Injects dependency ConfigMaps as extra_vars with a KUBERNAUT_CONFIGMAP_{NAME}_{KEY} prefix (non-sensitive data)
Injects dependency Secrets as ephemeral AWX credentials with KUBERNAUT_SECRET_{NAME}_{KEY} environment variables (sensitive data, never in extra_vars)
Injects K8s API credentials -- reads the controller's in-cluster ServiceAccount token and creates an ephemeral AWX credential that injects K8S_AUTH_HOST, K8S_AUTH_API_KEY, and K8S_AUTH_SSL_CA_CERT into the Execution Environment. Playbooks using kubernetes.core modules authenticate automatically. If the in-cluster environment is unavailable, the job proceeds without K8s credentials.
Launches the AWX Job with the combined extra_vars and credential IDs. When ephemeral credentials are present, the executor also fetches the job template's pre-configured credentials and merges them (deduplicated, template-first ordering) so AWX receives the full union.
Polls job status via GET /api/v2/jobs/{id}/ mapping AWX states (pending, waiting, running, successful, failed, error, canceled) to WFE phases
Cleans up ephemeral credentials (including K8s credentials) after execution completes (credential IDs are persisted in status.ephemeralCredentialIDs via the status subresource)

The credential lifecycle ensures Kubernetes Secret data is never persisted in AWX extra_vars (which are logged). Instead, each Secret gets a dynamic AWX credential type with env injectors, and an ephemeral credential is created per execution and deleted on cleanup.
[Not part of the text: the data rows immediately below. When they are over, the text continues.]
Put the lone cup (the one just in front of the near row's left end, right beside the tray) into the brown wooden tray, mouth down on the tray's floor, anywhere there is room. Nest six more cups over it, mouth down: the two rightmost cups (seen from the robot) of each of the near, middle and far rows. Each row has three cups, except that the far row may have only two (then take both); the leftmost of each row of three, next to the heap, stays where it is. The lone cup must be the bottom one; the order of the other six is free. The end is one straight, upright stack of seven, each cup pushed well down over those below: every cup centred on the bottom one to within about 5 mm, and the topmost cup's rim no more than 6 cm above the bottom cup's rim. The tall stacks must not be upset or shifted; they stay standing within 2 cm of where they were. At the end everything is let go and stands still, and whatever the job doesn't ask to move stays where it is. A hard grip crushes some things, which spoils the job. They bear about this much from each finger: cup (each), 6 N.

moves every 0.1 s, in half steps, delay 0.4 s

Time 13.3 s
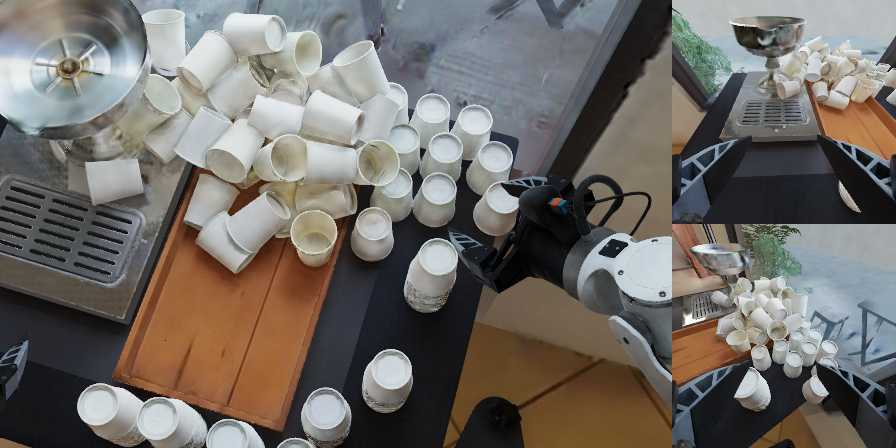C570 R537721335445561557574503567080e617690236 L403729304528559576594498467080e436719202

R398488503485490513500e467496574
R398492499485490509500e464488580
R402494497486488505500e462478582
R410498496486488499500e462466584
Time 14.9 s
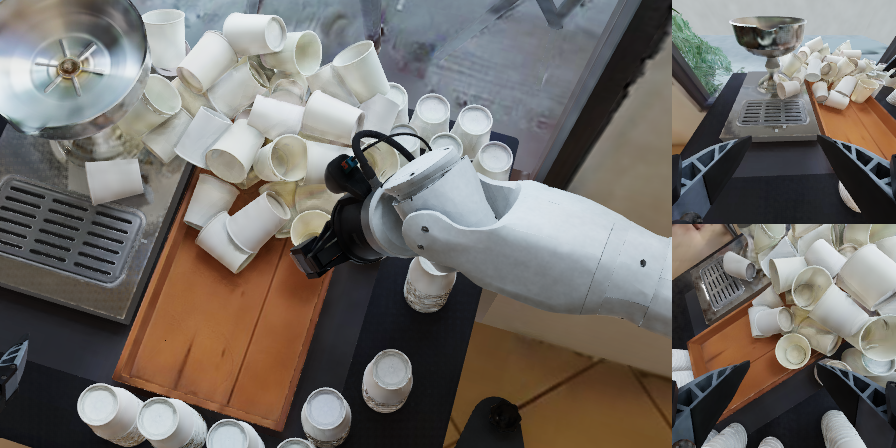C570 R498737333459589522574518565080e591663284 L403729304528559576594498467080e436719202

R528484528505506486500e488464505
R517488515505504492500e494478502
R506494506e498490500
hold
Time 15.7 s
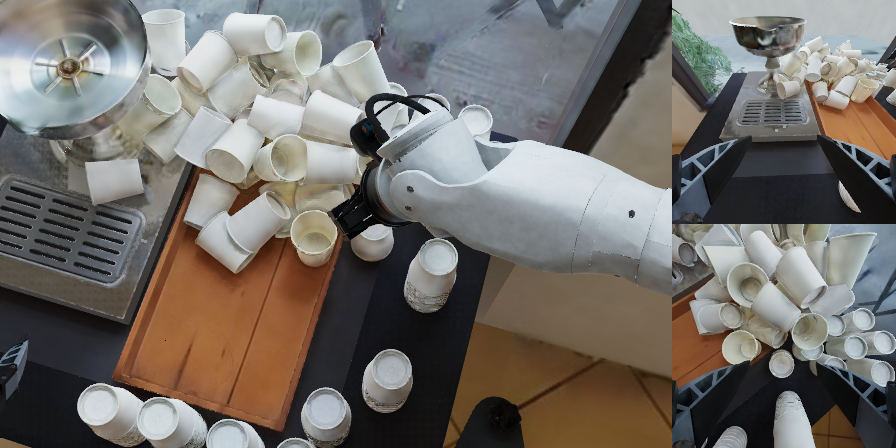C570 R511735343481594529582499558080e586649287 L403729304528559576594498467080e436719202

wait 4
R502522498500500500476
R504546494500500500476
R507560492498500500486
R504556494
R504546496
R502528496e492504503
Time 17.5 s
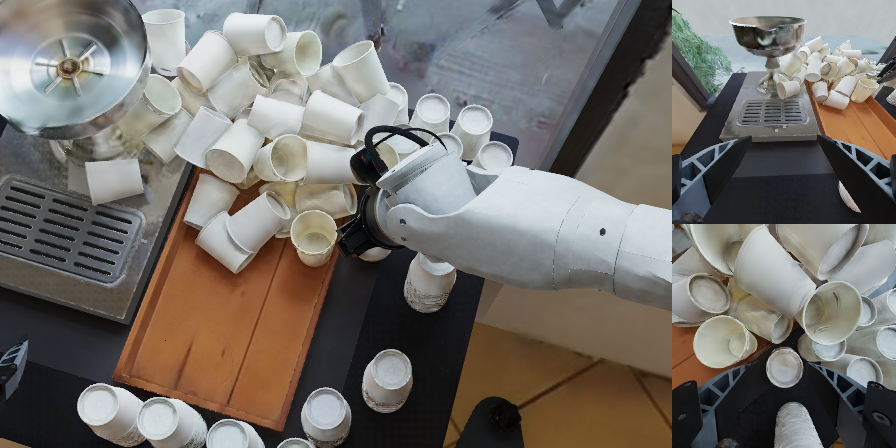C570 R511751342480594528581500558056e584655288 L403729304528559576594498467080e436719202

Deterministic Locking (DD-WE-003)¶

To prevent concurrent execution on the same target resource, the controller uses deterministic naming:

PipelineRun/Job name = wfe-{sha256(targetResource)[:16]}

The same target resource always produces the same execution resource name. If two WFEs attempt to run on the same target:

The first one creates the resource successfully
The second receives AlreadyExists → the controller checks:
1. Ownership check: Does the existing resource have a kubernaut.ai/workflow-execution label matching another WFE? If so, it fails with a race condition error (concurrent lock held by another WFE).
2. Completed check: Is the existing resource in a terminal state (completed or failed)? If so, it is cleaned up and creation is retried (stale lock from a previous execution).
3. Running check: If the resource is still running and owned by another WFE, the current WFE waits.

This pre-execution cleanup resolves the stale lock problem where a completed Job from a previous WFE would permanently block new executions on the same target.

Ownership-Verified Cleanup¶

During cooldown cleanup, both JobExecutor and TektonExecutor verify the kubernaut.ai/workflow-execution label matches the WFE name before deleting execution resources. This prevents WFE1's cooldown cleanup from destroying WFE2's newly created Job or PipelineRun when they share deterministic names.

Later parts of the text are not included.